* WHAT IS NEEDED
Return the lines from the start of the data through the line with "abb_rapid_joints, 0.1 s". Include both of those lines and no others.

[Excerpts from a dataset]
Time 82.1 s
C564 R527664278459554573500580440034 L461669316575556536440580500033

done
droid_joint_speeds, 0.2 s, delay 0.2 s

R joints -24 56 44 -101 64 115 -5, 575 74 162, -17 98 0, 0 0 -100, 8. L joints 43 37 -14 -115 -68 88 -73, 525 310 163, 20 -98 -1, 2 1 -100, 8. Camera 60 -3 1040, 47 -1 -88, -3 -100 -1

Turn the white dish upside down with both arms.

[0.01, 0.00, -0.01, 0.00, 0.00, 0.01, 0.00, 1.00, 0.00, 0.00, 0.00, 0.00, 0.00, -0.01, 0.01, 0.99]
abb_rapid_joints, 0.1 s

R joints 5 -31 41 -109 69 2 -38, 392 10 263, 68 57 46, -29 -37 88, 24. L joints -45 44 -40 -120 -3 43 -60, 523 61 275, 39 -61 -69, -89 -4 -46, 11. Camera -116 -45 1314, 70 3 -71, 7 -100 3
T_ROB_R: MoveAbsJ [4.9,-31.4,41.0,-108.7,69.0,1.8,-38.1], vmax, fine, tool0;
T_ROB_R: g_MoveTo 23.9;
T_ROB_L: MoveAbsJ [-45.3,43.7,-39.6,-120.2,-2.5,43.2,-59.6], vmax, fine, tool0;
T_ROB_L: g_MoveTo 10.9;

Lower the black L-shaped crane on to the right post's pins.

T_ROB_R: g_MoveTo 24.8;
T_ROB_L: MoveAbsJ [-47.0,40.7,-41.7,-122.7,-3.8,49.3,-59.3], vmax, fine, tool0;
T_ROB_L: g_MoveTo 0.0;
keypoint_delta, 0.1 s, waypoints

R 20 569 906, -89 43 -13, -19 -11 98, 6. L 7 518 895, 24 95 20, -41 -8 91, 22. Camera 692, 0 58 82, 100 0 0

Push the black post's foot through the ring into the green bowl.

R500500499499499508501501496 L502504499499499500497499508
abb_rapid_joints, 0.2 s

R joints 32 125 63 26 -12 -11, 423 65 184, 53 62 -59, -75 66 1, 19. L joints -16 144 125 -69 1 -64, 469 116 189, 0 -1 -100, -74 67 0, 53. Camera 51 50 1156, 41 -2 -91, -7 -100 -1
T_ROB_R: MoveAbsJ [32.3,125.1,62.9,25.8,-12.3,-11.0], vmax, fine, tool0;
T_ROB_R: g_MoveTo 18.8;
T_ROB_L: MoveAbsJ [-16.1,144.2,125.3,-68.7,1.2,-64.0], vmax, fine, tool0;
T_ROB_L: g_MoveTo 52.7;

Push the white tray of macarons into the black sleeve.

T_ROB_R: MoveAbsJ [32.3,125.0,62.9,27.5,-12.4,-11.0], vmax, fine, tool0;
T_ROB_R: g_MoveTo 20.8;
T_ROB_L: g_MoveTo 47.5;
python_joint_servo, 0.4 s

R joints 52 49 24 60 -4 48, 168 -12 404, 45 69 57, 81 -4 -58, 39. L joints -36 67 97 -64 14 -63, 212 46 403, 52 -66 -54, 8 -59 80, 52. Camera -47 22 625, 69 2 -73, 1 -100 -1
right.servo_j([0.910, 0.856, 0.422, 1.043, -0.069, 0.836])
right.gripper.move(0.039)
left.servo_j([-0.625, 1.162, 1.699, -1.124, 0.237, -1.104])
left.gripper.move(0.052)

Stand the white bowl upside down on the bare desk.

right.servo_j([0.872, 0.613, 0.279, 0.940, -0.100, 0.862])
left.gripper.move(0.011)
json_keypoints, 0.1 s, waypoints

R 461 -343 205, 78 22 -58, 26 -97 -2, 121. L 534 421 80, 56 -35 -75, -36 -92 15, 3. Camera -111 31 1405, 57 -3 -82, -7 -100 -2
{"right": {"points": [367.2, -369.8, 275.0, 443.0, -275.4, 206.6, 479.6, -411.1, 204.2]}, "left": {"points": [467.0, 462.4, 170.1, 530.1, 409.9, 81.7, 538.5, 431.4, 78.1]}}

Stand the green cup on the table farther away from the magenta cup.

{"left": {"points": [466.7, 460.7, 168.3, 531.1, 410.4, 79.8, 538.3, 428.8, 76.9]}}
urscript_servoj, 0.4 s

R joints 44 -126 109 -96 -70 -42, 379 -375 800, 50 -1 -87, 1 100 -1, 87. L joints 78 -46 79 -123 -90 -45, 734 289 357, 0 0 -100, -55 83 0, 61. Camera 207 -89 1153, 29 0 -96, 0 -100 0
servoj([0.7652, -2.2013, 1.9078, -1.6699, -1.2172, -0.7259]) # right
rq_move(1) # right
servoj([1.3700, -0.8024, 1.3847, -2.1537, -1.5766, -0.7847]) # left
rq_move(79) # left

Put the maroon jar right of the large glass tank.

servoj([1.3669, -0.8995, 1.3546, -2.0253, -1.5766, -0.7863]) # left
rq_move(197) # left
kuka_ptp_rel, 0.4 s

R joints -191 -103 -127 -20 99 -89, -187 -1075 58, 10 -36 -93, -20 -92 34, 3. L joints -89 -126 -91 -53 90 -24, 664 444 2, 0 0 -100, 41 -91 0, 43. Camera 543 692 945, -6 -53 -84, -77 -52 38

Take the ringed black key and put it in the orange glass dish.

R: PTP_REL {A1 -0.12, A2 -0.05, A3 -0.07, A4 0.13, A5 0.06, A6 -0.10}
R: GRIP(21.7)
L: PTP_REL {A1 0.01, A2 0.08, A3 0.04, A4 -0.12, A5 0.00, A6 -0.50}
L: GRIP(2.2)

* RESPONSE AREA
Time 82.1 s
C564 R527664278459554573500580440034 L461669316575556536440580500033

done
droid_joint_speeds, 0.2 s, delay 0.2 s

R joints -24 56 44 -101 64 115 -5, 575 74 162, -17 98 0, 0 0 -100, 8. L joints 43 37 -14 -115 -68 88 -73, 525 310 163, 20 -98 -1, 2 1 -100, 8. Camera 60 -3 1040, 47 -1 -88, -3 -100 -1

Turn the white dish upside down with both arms.

[0.01, 0.00, -0.01, 0.00, 0.00, 0.01, 0.00, 1.00, 0.00, 0.00, 0.00, 0.00, 0.00, -0.01, 0.01, 0.99]
abb_rapid_joints, 0.1 s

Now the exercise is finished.